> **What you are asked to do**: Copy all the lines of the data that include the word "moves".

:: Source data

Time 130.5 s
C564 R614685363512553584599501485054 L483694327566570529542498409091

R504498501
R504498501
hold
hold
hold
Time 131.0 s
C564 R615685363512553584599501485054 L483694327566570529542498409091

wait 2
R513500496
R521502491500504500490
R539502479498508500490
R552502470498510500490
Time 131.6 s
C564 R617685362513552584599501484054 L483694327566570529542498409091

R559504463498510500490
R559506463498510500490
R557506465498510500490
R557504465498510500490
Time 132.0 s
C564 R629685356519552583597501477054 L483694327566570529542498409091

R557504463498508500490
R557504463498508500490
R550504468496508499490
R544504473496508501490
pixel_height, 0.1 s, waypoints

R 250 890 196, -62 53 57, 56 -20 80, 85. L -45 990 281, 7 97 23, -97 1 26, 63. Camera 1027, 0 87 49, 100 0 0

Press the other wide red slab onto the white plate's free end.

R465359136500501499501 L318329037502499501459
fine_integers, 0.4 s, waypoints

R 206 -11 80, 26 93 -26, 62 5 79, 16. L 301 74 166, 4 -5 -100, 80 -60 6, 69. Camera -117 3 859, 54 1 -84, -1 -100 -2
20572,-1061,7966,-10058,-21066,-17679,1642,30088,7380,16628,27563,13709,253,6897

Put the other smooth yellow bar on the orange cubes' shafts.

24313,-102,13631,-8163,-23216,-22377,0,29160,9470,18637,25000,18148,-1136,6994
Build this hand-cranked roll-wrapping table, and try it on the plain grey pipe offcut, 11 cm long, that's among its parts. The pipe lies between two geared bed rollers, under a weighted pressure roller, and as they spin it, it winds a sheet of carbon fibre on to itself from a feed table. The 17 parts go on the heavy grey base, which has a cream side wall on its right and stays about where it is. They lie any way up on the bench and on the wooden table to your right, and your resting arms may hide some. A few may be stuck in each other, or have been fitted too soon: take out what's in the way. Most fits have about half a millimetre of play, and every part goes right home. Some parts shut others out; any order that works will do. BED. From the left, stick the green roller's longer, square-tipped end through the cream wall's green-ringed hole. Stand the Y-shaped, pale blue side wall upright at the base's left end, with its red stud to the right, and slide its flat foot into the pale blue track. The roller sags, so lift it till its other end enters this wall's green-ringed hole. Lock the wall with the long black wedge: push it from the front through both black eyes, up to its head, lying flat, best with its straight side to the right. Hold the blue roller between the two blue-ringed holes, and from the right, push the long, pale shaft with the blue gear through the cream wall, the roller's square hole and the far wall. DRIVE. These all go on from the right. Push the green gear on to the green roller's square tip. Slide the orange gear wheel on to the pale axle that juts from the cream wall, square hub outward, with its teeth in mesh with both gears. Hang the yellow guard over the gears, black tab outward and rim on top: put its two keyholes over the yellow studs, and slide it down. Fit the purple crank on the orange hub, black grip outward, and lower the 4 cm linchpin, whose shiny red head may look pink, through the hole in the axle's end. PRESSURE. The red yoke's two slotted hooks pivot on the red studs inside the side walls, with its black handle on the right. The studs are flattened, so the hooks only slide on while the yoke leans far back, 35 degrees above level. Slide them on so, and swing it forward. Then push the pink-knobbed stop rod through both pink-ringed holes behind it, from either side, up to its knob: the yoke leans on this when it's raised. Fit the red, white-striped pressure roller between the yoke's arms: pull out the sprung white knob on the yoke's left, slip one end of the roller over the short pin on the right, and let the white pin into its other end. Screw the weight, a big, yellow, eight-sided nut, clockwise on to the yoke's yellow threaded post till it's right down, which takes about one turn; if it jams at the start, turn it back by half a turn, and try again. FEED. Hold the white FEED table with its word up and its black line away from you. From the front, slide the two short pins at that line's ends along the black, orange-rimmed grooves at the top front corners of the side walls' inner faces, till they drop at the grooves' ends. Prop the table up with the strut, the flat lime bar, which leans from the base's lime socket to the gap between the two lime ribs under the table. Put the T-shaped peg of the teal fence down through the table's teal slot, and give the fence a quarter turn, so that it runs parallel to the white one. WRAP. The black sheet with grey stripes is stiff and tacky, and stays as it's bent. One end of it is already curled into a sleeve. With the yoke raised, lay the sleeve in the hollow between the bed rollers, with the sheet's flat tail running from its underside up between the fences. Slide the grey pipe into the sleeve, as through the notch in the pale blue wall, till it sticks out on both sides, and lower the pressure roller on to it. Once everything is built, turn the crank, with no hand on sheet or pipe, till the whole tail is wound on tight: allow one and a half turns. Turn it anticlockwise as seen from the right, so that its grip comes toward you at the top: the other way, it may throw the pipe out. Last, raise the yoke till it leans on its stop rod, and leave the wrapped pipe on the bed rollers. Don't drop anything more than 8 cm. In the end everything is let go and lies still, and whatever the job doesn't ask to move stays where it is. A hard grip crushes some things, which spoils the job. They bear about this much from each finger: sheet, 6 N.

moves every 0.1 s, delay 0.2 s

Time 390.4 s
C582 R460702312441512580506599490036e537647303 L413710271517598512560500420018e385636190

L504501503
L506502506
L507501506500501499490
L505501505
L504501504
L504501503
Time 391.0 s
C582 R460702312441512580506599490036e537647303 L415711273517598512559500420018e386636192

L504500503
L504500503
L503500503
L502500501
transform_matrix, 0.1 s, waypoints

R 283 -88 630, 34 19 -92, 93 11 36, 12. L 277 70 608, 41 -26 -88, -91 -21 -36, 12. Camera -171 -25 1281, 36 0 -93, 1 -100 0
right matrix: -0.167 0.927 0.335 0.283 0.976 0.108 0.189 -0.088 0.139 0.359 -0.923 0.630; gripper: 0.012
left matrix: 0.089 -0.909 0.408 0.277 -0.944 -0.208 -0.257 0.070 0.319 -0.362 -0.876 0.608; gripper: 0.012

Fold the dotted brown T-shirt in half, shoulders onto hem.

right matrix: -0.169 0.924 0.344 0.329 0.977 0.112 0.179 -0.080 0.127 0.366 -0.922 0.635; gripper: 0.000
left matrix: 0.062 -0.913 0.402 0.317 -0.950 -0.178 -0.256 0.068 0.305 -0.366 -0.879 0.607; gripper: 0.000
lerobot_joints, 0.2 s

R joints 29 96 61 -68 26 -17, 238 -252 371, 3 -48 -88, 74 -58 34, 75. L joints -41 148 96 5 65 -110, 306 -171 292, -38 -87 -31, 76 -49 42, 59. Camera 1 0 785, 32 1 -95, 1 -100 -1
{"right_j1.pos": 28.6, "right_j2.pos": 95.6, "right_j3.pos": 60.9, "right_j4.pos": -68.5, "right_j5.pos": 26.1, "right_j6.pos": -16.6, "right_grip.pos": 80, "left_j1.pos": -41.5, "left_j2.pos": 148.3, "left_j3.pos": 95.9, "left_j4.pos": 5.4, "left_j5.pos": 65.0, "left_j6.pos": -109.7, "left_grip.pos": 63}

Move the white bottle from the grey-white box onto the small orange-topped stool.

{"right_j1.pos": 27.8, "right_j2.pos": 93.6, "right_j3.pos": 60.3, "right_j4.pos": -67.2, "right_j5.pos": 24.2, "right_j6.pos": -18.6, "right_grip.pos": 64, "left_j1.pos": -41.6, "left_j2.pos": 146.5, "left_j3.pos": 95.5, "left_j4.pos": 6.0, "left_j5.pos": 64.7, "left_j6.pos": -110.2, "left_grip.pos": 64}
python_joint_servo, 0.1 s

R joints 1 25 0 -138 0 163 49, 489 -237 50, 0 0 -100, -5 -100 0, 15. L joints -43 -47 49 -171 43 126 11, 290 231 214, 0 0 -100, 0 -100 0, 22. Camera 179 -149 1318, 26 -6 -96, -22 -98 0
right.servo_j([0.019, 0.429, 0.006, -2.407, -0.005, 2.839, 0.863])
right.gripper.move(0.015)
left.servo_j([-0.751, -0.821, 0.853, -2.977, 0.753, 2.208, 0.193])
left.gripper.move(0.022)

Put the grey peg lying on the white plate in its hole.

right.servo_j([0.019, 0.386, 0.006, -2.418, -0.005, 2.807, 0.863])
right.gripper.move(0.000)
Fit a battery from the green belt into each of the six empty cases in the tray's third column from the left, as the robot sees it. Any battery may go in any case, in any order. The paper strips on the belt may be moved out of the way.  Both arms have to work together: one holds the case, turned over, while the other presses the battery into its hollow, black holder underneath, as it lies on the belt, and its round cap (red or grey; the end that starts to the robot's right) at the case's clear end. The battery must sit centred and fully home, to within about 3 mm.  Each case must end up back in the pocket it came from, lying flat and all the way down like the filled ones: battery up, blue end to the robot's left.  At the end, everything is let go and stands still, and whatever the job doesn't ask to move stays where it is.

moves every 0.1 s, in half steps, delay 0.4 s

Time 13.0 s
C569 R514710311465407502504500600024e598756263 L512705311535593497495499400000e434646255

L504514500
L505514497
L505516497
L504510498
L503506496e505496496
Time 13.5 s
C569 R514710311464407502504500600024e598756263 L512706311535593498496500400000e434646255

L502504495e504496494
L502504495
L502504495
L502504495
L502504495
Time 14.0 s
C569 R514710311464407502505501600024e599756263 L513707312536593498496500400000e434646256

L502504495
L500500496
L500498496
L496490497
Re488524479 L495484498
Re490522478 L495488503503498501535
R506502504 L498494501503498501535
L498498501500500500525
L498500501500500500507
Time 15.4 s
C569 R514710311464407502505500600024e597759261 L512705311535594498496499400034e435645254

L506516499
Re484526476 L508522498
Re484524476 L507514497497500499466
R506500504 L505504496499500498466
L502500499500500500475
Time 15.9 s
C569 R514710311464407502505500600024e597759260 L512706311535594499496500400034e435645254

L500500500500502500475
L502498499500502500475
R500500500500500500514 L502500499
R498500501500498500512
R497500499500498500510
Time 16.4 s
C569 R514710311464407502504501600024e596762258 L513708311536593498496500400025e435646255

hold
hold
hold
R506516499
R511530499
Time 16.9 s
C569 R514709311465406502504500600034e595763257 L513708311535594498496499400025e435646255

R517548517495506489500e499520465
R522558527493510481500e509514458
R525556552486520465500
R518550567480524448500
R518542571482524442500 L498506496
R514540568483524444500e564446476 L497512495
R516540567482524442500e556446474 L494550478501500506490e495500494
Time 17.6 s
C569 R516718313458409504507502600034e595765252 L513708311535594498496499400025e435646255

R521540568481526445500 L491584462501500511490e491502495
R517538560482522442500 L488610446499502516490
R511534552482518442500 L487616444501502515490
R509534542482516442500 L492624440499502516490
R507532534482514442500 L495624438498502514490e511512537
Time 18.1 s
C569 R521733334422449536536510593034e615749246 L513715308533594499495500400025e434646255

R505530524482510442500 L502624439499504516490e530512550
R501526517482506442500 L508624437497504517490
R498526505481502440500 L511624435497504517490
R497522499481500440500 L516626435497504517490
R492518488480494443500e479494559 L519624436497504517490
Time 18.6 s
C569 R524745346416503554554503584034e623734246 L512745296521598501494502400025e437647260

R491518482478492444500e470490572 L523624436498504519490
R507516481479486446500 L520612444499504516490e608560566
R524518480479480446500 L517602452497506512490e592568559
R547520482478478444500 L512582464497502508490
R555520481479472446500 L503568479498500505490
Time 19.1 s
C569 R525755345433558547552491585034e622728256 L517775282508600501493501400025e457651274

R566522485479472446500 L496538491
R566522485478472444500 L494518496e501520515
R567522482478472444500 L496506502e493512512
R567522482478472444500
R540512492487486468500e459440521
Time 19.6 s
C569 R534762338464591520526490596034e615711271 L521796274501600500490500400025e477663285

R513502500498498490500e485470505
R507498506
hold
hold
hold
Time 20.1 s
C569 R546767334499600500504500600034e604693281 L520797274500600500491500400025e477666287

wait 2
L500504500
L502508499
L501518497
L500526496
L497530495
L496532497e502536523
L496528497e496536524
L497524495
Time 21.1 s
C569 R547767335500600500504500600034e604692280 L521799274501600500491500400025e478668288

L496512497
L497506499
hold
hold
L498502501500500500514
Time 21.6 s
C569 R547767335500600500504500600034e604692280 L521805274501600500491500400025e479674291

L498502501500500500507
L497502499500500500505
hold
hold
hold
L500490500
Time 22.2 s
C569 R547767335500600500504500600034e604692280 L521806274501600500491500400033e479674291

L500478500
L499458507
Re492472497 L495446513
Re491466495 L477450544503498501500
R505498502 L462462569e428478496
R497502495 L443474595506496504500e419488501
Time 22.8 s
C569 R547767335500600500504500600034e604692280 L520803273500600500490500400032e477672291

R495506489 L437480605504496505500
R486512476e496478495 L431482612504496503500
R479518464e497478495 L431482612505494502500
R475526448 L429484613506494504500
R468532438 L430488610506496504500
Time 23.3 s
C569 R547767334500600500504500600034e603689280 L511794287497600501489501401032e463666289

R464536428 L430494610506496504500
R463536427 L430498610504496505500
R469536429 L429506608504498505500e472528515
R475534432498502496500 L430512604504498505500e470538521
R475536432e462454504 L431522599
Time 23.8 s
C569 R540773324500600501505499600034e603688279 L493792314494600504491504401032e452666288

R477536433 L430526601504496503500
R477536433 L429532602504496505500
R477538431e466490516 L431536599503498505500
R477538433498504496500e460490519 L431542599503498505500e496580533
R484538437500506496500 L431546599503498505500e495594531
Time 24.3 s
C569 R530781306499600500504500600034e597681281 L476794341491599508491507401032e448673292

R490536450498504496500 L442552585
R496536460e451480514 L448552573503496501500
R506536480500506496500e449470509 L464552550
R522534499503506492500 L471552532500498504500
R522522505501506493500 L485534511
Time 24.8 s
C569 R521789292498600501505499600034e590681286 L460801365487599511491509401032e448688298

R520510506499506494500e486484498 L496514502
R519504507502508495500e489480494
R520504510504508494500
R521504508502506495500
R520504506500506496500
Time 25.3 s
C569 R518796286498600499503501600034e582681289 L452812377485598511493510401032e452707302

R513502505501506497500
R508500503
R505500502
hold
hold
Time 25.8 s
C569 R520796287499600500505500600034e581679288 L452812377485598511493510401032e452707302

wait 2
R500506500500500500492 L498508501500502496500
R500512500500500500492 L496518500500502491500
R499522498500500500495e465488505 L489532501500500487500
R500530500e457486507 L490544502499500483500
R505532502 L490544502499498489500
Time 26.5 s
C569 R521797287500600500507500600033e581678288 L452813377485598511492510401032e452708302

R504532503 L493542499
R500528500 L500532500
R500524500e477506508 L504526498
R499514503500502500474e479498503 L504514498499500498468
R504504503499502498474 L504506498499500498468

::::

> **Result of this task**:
moves every 0.1 s, delay 0.2 s
moves every 0.1 s, in half steps, delay 0.4 s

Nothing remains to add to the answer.